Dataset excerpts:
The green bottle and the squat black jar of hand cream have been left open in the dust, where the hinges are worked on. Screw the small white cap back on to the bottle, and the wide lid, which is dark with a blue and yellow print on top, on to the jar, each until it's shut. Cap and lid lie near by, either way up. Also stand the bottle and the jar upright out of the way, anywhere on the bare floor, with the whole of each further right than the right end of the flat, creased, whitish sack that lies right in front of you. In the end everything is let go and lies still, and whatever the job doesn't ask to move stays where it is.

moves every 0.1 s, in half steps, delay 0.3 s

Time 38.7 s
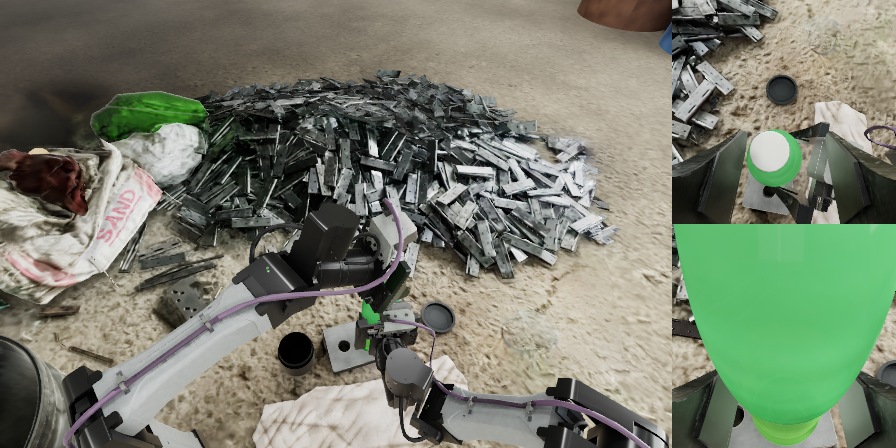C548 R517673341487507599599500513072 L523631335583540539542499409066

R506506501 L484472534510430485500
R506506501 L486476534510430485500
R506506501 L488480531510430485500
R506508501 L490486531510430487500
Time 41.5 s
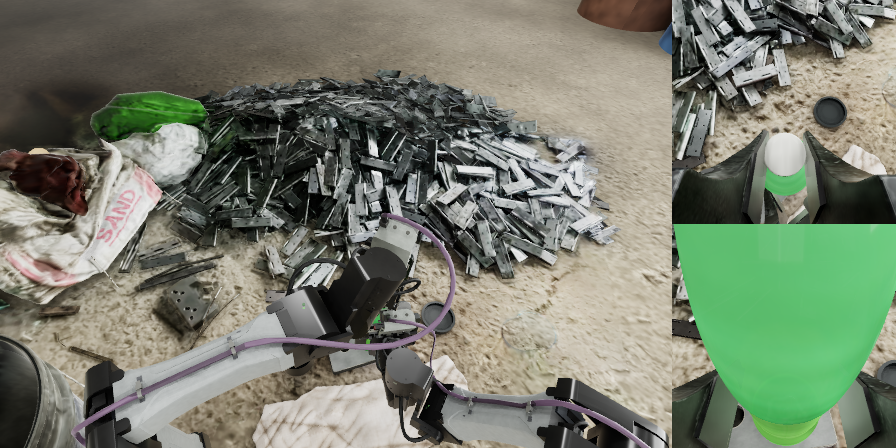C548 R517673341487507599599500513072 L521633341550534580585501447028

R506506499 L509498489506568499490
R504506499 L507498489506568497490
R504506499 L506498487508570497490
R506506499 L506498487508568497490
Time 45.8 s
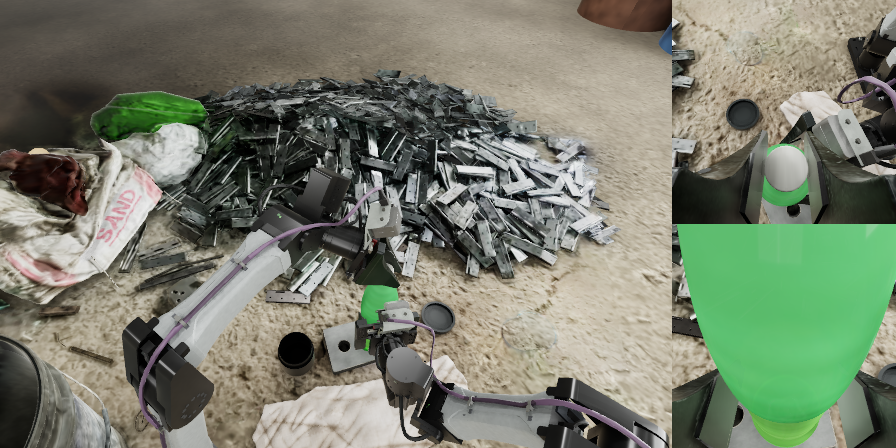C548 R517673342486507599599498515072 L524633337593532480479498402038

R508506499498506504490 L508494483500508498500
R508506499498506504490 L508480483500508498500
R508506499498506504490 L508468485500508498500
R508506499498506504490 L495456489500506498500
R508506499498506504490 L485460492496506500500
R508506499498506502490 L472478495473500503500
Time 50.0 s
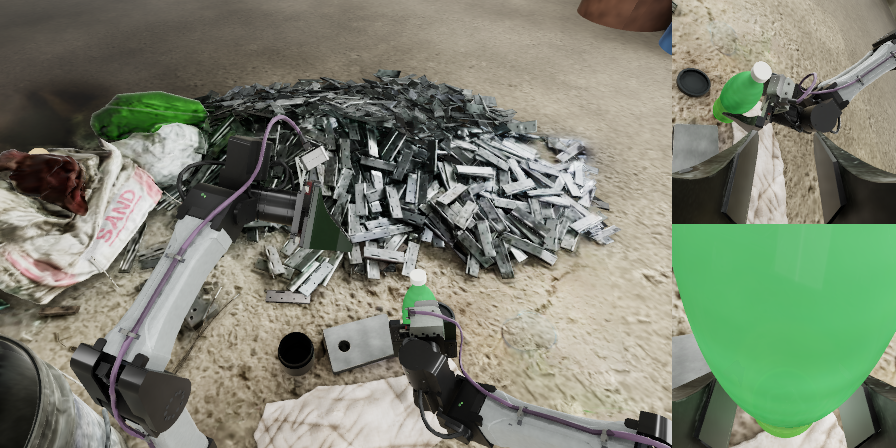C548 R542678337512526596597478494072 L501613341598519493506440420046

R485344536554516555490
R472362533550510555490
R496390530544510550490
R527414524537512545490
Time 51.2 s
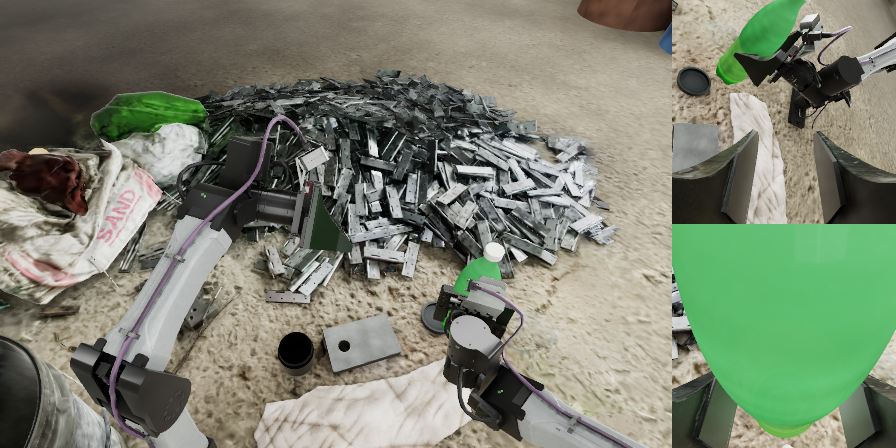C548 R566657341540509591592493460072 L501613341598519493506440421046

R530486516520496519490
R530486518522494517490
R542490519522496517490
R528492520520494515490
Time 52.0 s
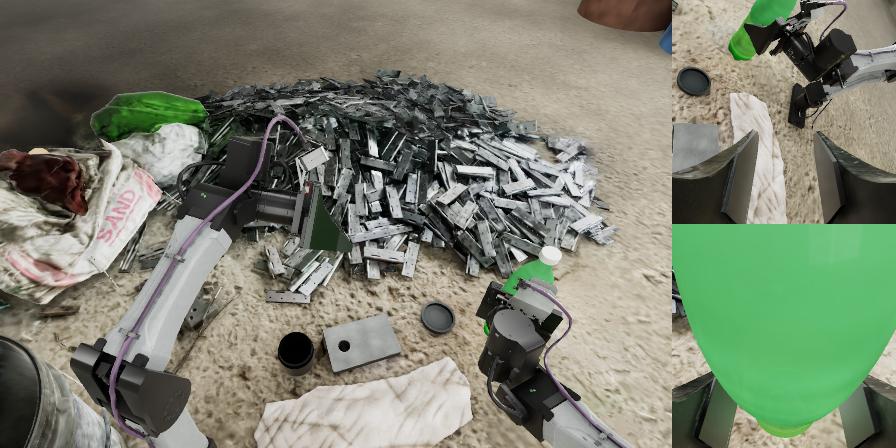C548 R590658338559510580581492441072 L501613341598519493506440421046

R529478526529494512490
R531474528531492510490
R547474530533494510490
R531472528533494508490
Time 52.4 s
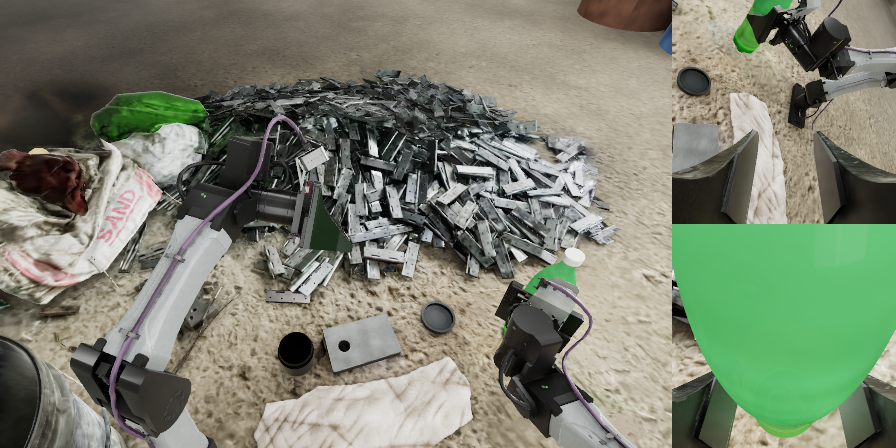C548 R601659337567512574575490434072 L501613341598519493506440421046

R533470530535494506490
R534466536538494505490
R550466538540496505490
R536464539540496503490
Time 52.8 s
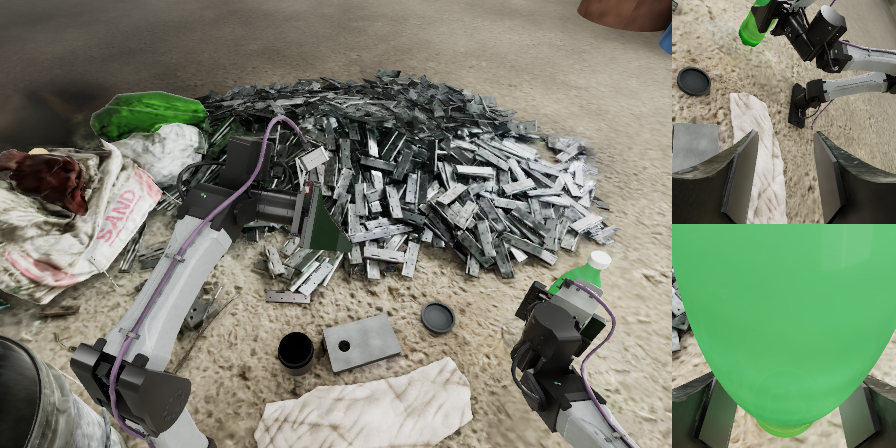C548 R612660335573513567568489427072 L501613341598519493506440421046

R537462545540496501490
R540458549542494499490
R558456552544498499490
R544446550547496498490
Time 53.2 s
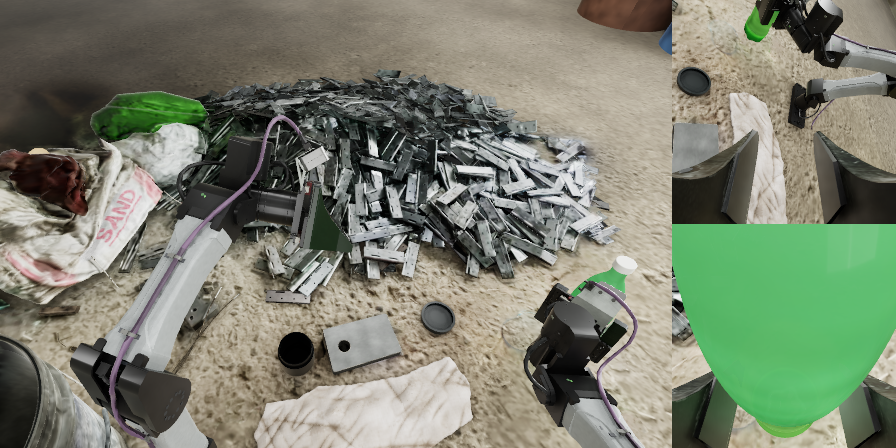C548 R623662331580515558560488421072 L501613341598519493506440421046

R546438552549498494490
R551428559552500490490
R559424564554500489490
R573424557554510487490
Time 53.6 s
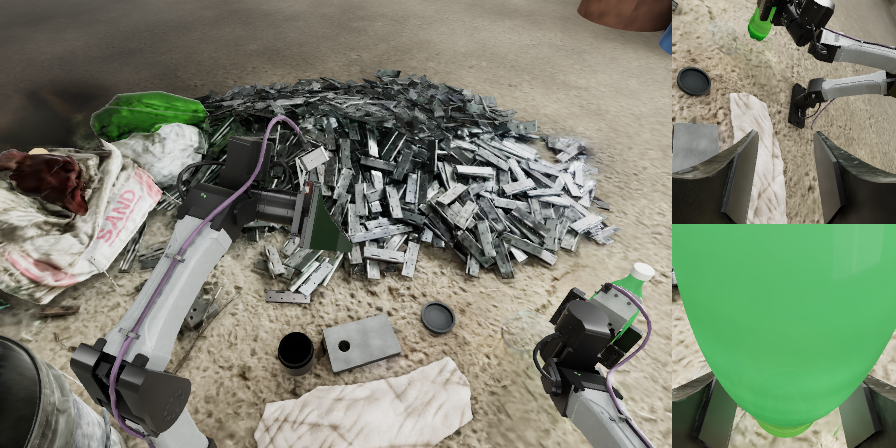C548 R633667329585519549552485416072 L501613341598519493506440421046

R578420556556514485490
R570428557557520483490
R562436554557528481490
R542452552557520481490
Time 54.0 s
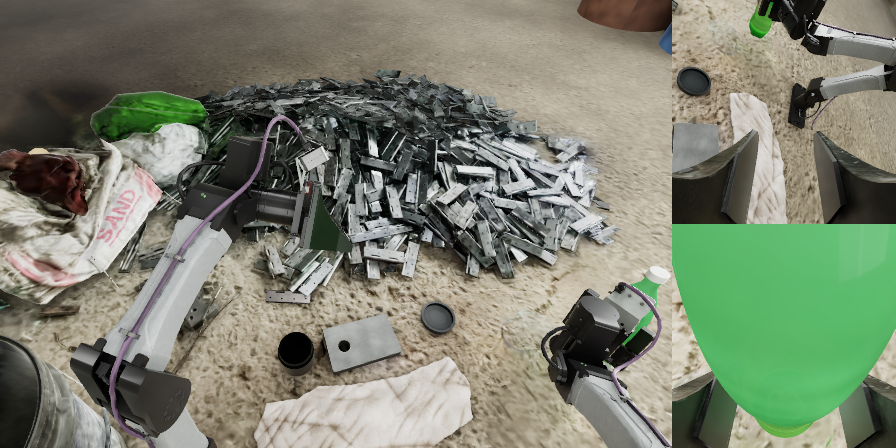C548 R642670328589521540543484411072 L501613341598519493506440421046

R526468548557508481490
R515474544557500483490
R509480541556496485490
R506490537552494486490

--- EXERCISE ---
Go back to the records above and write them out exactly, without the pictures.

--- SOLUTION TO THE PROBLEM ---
The green bottle and the squat black jar of hand cream have been left open in the dust, where the hinges are worked on. Screw the small white cap back on to the bottle, and the wide lid, which is dark with a blue and yellow print on top, on to the jar, each until it's shut. Cap and lid lie near by, either way up. Also stand the bottle and the jar upright out of the way, anywhere on the bare floor, with the whole of each further right than the right end of the flat, creased, whitish sack that lies right in front of you. In the end everything is let go and lies still, and whatever the job doesn't ask to move stays where it is.

moves every 0.1 s, in half steps, delay 0.3 s

Time 38.7 s
C548 R517673341487507599599500513072 L523631335583540539542499409066

R506506501 L484472534510430485500
R506506501 L486476534510430485500
R506506501 L488480531510430485500
R506508501 L490486531510430487500
Time 41.5 s
C548 R517673341487507599599500513072 L521633341550534580585501447028

R506506499 L509498489506568499490
R504506499 L507498489506568497490
R504506499 L506498487508570497490
R506506499 L506498487508568497490
Time 45.8 s
C548 R517673342486507599599498515072 L524633337593532480479498402038

R508506499498506504490 L508494483500508498500
R508506499498506504490 L508480483500508498500
R508506499498506504490 L508468485500508498500
R508506499498506504490 L495456489500506498500
R508506499498506504490 L485460492496506500500
R508506499498506502490 L472478495473500503500
Time 50.0 s
C548 R542678337512526596597478494072 L501613341598519493506440420046

R485344536554516555490
R472362533550510555490
R496390530544510550490
R527414524537512545490
Time 51.2 s
C548 R566657341540509591592493460072 L501613341598519493506440421046

R530486516520496519490
R530486518522494517490
R542490519522496517490
R528492520520494515490
Time 52.0 s
C548 R590658338559510580581492441072 L501613341598519493506440421046

R529478526529494512490
R531474528531492510490
R547474530533494510490
R531472528533494508490
Time 52.4 s
C548 R601659337567512574575490434072 L501613341598519493506440421046

R533470530535494506490
R534466536538494505490
R550466538540496505490
R536464539540496503490
Time 52.8 s
C548 R612660335573513567568489427072 L501613341598519493506440421046

R537462545540496501490
R540458549542494499490
R558456552544498499490
R544446550547496498490
Time 53.2 s
C548 R623662331580515558560488421072 L501613341598519493506440421046

R546438552549498494490
R551428559552500490490
R559424564554500489490
R573424557554510487490
Time 53.6 s
C548 R633667329585519549552485416072 L501613341598519493506440421046

R578420556556514485490
R570428557557520483490
R562436554557528481490
R542452552557520481490
Time 54.0 s
C548 R642670328589521540543484411072 L501613341598519493506440421046

R526468548557508481490
R515474544557500483490
R509480541556496485490
R506490537552494486490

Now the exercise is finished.